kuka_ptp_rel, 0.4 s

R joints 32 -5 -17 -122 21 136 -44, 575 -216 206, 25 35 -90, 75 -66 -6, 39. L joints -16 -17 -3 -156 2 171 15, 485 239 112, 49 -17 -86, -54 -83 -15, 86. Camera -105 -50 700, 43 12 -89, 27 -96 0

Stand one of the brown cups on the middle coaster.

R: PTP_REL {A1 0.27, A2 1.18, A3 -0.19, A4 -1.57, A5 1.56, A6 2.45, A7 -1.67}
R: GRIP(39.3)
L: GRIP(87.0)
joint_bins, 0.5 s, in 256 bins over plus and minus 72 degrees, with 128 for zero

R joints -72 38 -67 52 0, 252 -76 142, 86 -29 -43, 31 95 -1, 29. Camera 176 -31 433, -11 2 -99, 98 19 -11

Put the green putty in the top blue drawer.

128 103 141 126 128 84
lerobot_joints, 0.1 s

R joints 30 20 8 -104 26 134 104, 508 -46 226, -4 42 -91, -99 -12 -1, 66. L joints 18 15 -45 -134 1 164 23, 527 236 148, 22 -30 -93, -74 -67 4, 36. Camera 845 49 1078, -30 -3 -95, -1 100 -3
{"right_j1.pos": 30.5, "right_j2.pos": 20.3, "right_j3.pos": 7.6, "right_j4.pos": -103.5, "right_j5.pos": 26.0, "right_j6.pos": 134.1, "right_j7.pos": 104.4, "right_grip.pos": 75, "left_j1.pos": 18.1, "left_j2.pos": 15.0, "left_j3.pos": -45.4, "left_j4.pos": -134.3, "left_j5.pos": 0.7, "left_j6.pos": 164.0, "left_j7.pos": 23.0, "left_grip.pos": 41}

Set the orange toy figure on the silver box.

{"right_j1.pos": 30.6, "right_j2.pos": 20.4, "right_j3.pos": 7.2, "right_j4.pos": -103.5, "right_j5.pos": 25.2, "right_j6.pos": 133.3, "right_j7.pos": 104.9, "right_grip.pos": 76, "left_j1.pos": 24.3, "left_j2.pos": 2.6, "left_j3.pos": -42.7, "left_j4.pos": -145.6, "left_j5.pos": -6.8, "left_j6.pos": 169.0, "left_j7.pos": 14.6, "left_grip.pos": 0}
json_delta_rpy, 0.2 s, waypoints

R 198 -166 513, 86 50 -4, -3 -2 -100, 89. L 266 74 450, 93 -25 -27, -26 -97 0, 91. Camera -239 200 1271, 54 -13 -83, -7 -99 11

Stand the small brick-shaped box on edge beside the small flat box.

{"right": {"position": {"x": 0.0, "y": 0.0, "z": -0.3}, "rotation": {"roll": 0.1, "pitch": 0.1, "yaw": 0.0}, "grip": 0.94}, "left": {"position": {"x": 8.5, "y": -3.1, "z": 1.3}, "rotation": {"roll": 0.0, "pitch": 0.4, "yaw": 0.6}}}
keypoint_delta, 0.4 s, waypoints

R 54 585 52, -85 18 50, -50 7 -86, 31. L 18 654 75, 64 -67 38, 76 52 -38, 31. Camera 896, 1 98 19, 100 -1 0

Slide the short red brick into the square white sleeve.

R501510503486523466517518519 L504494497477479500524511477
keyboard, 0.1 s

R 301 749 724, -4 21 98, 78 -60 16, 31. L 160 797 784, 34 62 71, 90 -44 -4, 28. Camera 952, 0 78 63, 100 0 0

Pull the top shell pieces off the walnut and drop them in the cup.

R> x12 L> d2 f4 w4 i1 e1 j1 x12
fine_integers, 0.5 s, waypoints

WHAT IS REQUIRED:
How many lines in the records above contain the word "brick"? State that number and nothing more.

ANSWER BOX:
2